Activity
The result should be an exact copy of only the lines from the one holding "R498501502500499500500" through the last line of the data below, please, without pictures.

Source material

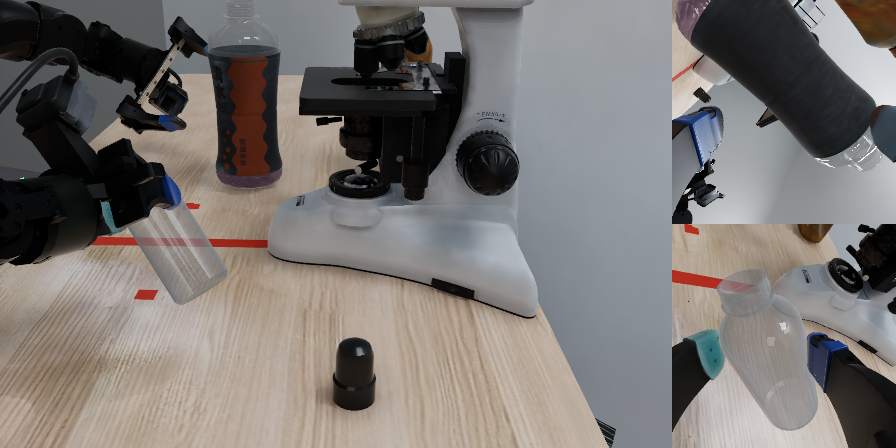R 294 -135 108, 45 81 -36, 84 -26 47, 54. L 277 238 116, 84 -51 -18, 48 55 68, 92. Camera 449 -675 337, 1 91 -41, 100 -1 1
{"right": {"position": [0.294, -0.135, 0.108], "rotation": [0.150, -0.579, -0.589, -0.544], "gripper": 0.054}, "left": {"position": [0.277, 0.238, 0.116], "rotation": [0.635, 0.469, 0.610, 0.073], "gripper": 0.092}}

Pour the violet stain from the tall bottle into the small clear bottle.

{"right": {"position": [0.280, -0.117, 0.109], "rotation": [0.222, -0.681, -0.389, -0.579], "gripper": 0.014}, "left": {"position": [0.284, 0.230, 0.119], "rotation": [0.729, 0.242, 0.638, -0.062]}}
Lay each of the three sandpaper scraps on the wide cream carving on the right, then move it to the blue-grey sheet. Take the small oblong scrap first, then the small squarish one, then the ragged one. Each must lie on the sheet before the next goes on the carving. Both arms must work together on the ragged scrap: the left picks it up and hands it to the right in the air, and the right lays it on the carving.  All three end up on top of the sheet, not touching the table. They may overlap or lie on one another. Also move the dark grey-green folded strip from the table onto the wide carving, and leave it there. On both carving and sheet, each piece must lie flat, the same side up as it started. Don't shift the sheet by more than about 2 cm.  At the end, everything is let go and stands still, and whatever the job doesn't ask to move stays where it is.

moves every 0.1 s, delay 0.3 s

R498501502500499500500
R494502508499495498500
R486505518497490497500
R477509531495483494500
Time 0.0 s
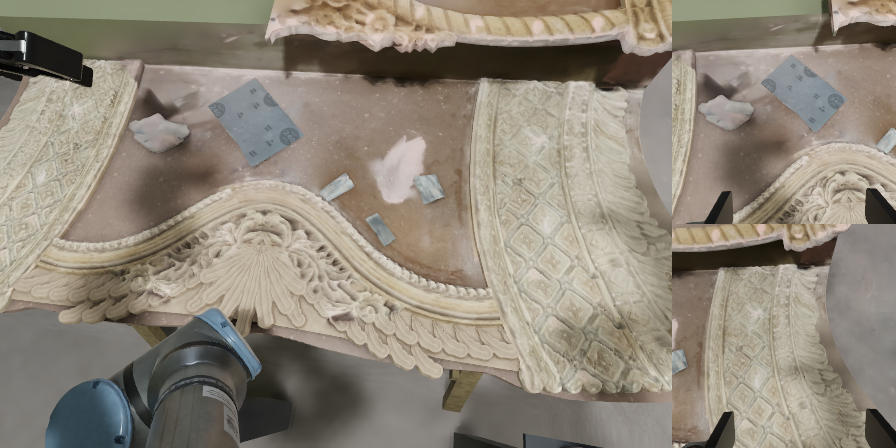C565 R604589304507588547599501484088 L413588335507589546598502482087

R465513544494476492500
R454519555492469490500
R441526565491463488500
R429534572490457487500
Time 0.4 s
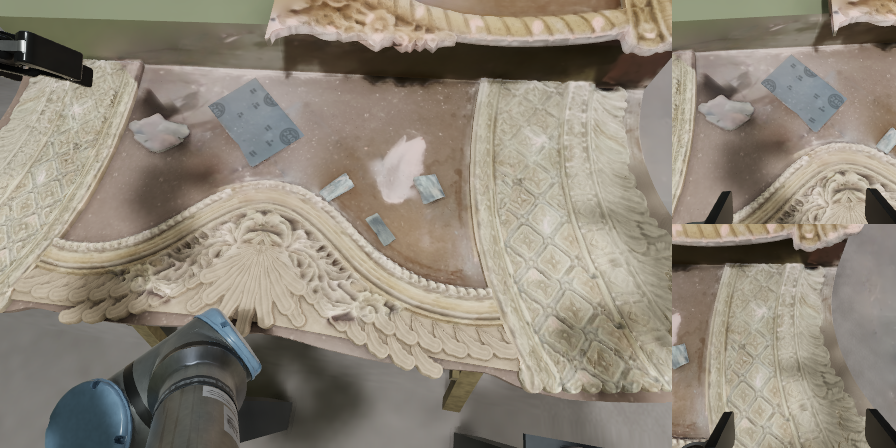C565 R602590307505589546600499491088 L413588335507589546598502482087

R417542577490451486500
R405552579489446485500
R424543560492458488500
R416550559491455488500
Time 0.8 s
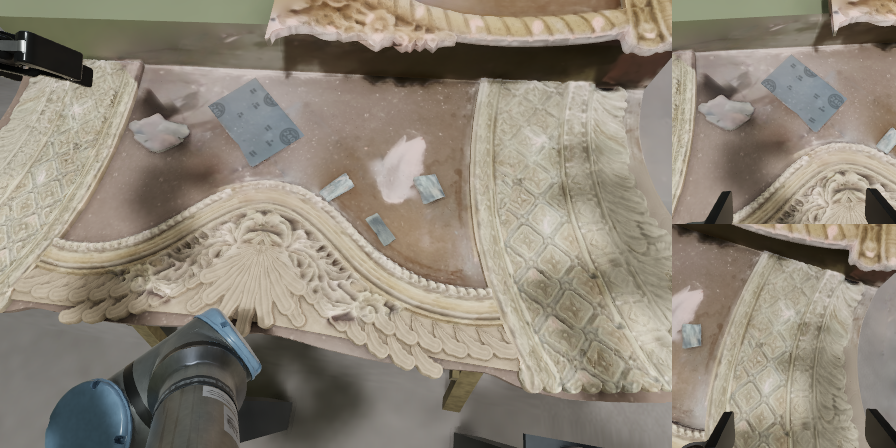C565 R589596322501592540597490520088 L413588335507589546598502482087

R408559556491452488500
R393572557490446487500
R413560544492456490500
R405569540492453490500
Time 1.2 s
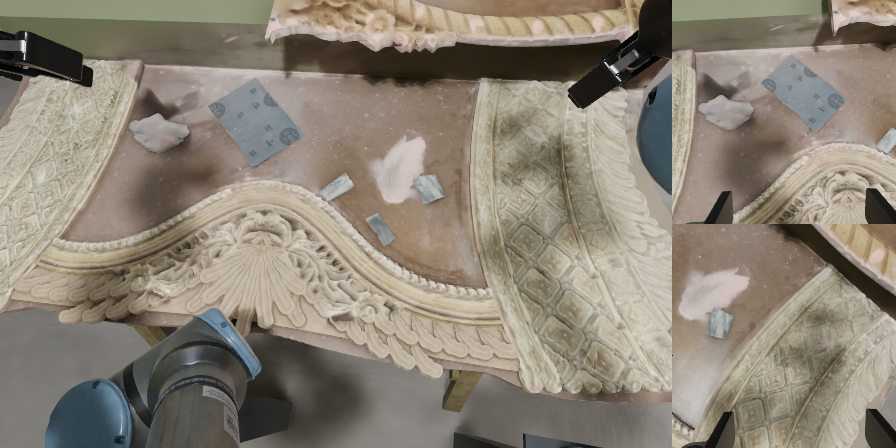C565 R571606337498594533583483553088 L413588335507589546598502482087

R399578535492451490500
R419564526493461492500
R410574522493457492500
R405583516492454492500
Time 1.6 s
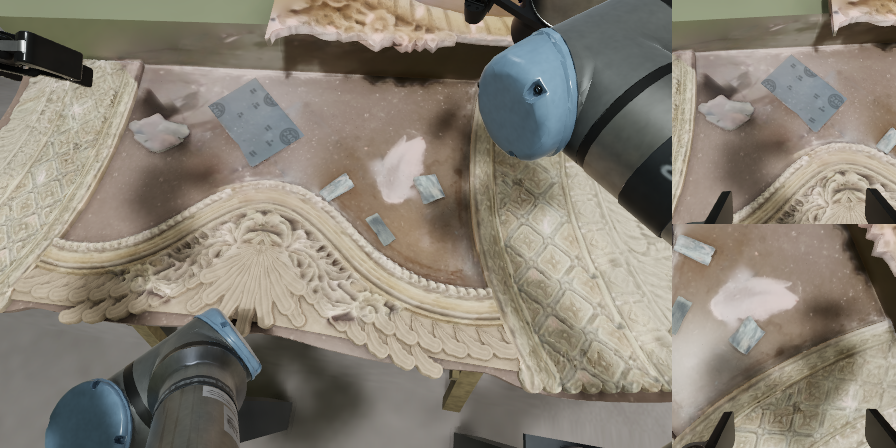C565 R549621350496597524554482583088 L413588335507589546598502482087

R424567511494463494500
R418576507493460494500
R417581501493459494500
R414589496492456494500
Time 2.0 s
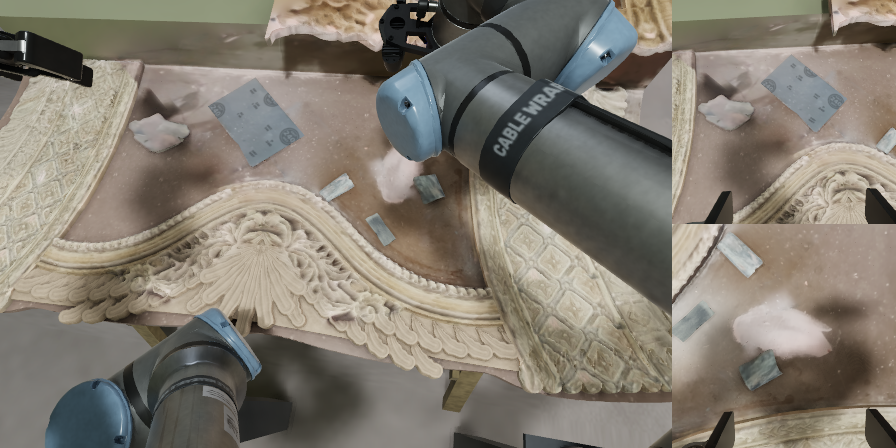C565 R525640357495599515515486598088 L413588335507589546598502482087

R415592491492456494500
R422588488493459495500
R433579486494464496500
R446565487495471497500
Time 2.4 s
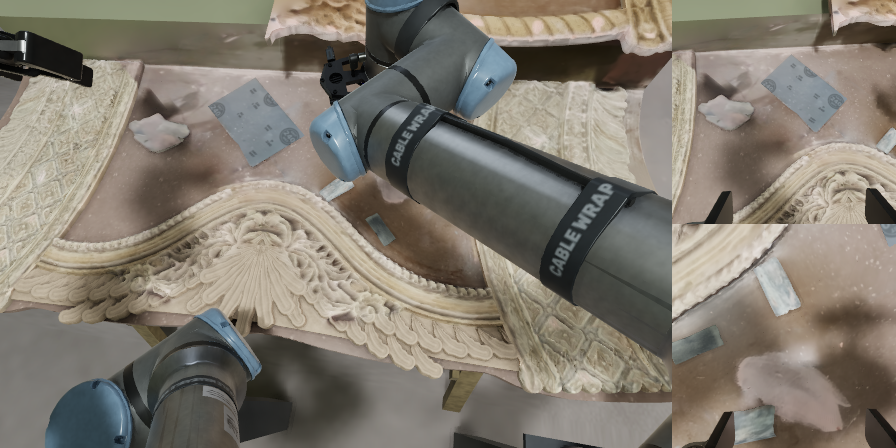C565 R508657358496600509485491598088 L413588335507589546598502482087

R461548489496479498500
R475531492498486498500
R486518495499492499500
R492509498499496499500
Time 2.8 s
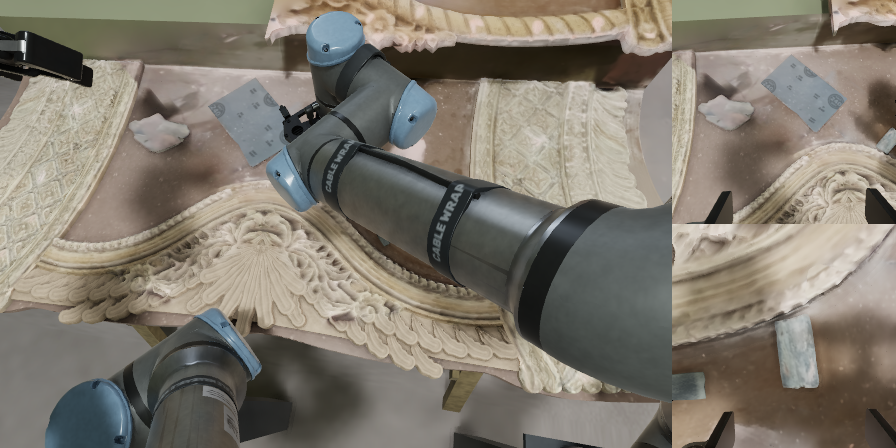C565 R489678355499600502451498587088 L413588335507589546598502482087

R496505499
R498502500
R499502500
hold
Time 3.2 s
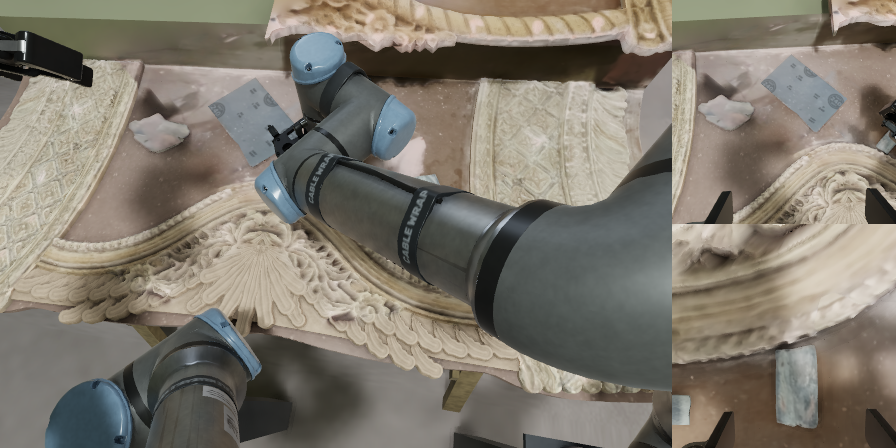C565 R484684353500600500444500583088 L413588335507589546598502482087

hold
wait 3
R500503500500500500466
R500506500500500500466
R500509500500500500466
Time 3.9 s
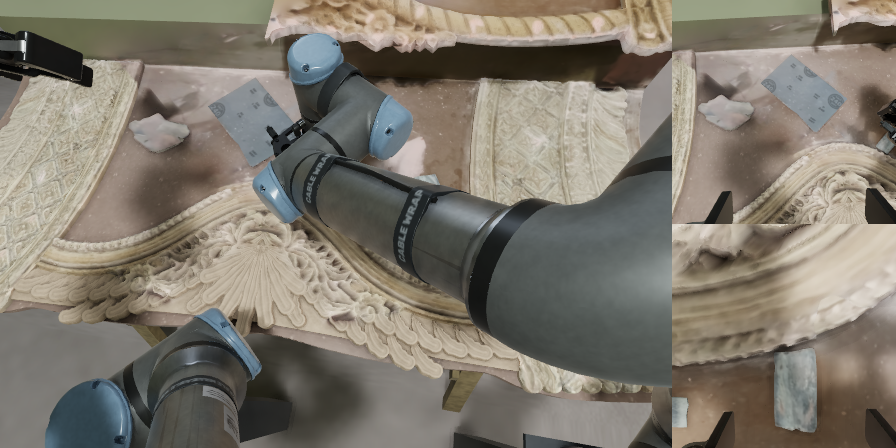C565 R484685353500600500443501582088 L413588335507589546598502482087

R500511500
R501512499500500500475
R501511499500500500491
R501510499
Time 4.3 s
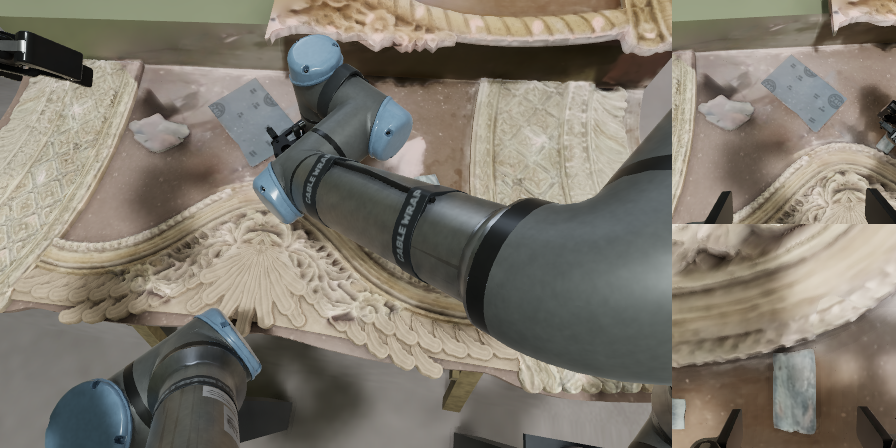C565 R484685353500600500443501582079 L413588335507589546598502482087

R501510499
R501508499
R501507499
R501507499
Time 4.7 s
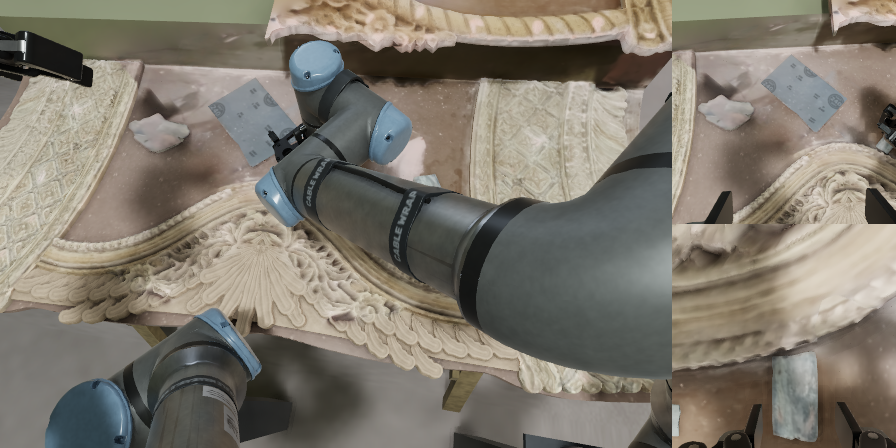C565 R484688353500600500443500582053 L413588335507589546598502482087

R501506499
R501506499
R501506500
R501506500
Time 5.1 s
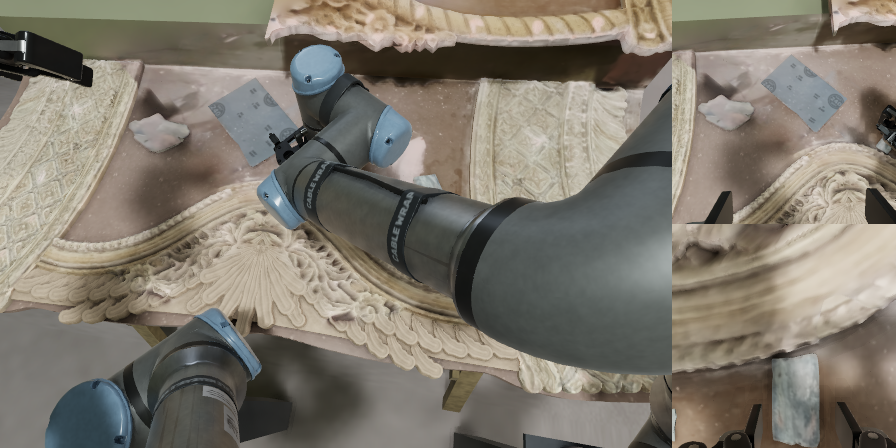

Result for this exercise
R498501502500499500500
R494502508499495498500
R486505518497490497500
R477509531495483494500
Time 0.0 s
C565 R604589304507588547599501484088 L413588335507589546598502482087

R465513544494476492500
R454519555492469490500
R441526565491463488500
R429534572490457487500
Time 0.4 s
C565 R602590307505589546600499491088 L413588335507589546598502482087

R417542577490451486500
R405552579489446485500
R424543560492458488500
R416550559491455488500
Time 0.8 s
C565 R589596322501592540597490520088 L413588335507589546598502482087

R408559556491452488500
R393572557490446487500
R413560544492456490500
R405569540492453490500
Time 1.2 s
C565 R571606337498594533583483553088 L413588335507589546598502482087

R399578535492451490500
R419564526493461492500
R410574522493457492500
R405583516492454492500
Time 1.6 s
C565 R549621350496597524554482583088 L413588335507589546598502482087

R424567511494463494500
R418576507493460494500
R417581501493459494500
R414589496492456494500
Time 2.0 s
C565 R525640357495599515515486598088 L413588335507589546598502482087

R415592491492456494500
R422588488493459495500
R433579486494464496500
R446565487495471497500
Time 2.4 s
C565 R508657358496600509485491598088 L413588335507589546598502482087

R461548489496479498500
R475531492498486498500
R486518495499492499500
R492509498499496499500
Time 2.8 s
C565 R489678355499600502451498587088 L413588335507589546598502482087

R496505499
R498502500
R499502500
hold
Time 3.2 s
C565 R484684353500600500444500583088 L413588335507589546598502482087

hold
wait 3
R500503500500500500466
R500506500500500500466
R500509500500500500466
Time 3.9 s
C565 R484685353500600500443501582088 L413588335507589546598502482087

R500511500
R501512499500500500475
R501511499500500500491
R501510499
Time 4.3 s
C565 R484685353500600500443501582079 L413588335507589546598502482087

R501510499
R501508499
R501507499
R501507499
Time 4.7 s
C565 R484688353500600500443500582053 L413588335507589546598502482087

R501506499
R501506499
R501506500
R501506500
Time 5.1 s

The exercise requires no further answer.